Il est expulsé lors de ses débuts, mais marque lors du match suivant pour assurer le match nul contre West Ham. Il avait l'eau à la bouche à Londres, mais il ne l'a pas confirmée. Quatre buts en 20 matches n'ont pas convaincu les Londoniens.

L'été suivant, il rejoint le FC Barcelone, le club qu'il rêvait de représenter. Le scénario semble similaire. Il marque trois buts lors de ses trois premiers matches, devient le premier joueur après Lionel Messi à marquer lors des deux matches contre l'Atlético de Madrid, mais l'irrégularité prend le dessus et le Barça, en proie à des difficultés financières, décide de ne pas prendre de risque et opte pour Dani Olmo.

La fuite

À l'été 2023, il est déjà clair que Simeone et Félix ont complètement rompu. L'attaquant avait un contrat de quatre ans, mais il ne convenait pas à l'entraîneur argentin et ne voulait pas non plus jouer pour l'Atlético. Les Colchoneros n'abandonnent pas l'idée de récupérer une partie de l'argent investi et l'impasse semble compliquée à résoudre.

C'est alors qu'arrive Chelsea, nouvelle décision surprenante des Londoniens de Tod Boehly : 50 millions d'euros et un contrat de sept saisons, pour tenter de relancer l'international portugais.

Et lorsque João Félix marque contre les Wolves lors du match retour, l'illusion revient, mais c'est son seul but en Premier League cette saison-là. Il en marquera sept autres cette saison-là, mais contre le Panathinaikos, Noah et Morecambe, Enzo Maresca l'utilisant principalement dans la Conference League et les Coupes.

De nouveau en disgrâce, il décide de se rendre en Italie pour jouer dans un autre grand club du football européen : l'AC Milan. Et avec Sérgio Conceição avec qui il entretient des relations en dehors du terrain. Mais le résultat n'est pas surprenant : il fait ses débuts en marquant un but (contre la Roma), suscite des espoirs, mais ne convainc pas et peine à s'imposer dans une équipe rossoneri en proie à de grandes difficultés.

Au revoir l'Europe

Renvoyé à Chelsea, João Félix se rend vite compte qu'il ne compte pas pour Maresca. Il ne participe pas à la Coupe du monde des clubs remportée par les Blues et son départ est acquis. Longtemps, un retour au Benfica semble acquis - le joueur l'avoue - jusqu'à ce qu'Al Nassr arrive à la dernière minute.

Avec l'argent du Public Investment Fund (PIF), l'un des partenaires du consortium propriétaire de Chelsea, le club de Riyad a payé la somme demandée par les Londoniens (30 millions d'euros) - ce à quoi Benfica s'est opposé - et a confirmé ce qui semblait acquis depuis longtemps : l'enfant chéri ne brille plus.

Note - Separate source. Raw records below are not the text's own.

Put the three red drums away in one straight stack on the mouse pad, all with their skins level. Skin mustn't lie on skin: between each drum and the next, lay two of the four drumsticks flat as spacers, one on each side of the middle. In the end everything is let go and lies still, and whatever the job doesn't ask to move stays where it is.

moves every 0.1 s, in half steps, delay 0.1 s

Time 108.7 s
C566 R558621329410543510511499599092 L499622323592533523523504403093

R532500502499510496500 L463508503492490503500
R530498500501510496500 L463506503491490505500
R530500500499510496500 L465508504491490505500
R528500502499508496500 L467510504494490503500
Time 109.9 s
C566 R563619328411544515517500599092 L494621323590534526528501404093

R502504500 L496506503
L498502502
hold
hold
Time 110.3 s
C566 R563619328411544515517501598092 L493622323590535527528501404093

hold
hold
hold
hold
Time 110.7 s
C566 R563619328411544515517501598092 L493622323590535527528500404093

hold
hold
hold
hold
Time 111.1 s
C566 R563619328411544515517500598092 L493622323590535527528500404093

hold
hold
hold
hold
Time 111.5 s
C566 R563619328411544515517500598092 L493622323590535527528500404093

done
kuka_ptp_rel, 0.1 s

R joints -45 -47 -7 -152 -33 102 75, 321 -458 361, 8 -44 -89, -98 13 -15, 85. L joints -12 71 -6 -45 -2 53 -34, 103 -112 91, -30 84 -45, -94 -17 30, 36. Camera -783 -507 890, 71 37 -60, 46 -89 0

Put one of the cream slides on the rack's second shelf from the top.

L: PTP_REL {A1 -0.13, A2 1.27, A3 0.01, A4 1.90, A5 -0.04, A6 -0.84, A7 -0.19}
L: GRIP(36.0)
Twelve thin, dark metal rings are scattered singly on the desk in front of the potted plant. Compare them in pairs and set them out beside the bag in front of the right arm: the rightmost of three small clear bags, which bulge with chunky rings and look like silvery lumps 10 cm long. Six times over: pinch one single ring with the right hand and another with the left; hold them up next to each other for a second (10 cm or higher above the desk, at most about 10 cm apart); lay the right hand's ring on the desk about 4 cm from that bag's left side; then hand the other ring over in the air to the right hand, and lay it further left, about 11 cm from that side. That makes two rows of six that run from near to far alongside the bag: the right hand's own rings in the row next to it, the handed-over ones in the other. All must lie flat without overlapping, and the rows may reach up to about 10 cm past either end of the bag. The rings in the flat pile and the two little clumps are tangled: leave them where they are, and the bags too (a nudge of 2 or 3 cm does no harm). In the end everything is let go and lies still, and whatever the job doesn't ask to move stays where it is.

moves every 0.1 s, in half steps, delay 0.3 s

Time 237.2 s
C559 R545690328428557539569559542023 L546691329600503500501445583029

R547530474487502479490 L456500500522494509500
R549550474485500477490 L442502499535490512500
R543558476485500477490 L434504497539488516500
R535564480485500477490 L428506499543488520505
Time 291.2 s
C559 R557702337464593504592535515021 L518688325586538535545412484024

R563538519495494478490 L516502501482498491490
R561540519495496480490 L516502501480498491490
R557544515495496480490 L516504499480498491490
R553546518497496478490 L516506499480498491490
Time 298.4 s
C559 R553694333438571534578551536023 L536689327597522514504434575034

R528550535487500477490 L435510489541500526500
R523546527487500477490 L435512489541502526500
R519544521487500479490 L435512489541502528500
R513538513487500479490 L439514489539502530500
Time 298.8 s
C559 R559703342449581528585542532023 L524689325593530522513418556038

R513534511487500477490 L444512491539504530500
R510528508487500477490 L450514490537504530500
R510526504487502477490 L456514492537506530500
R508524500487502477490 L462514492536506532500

Promis au succès dès l'âge de 19 ans et aspirant au titre de Ballon d'or, João Félix a quitté le football européen à 25 ans pour l'Arabie saoudite. Il rejoint Cristiano Ronaldo comme nouveau visage d'Al Nassr, dans un scénario avec moins de pression, moins de regards, pour tenter de réhabiliter une carrière en chute libre.

Il y restera jusqu'en 2027 et s'il ne renouvelle pas, il sera libre à 27 ans. Peut-être trop tard pour réaliser son potentiel, mais encore à temps pour confirmer en Europe une partie du talent qu'il a montré sur les pelouses portugaises.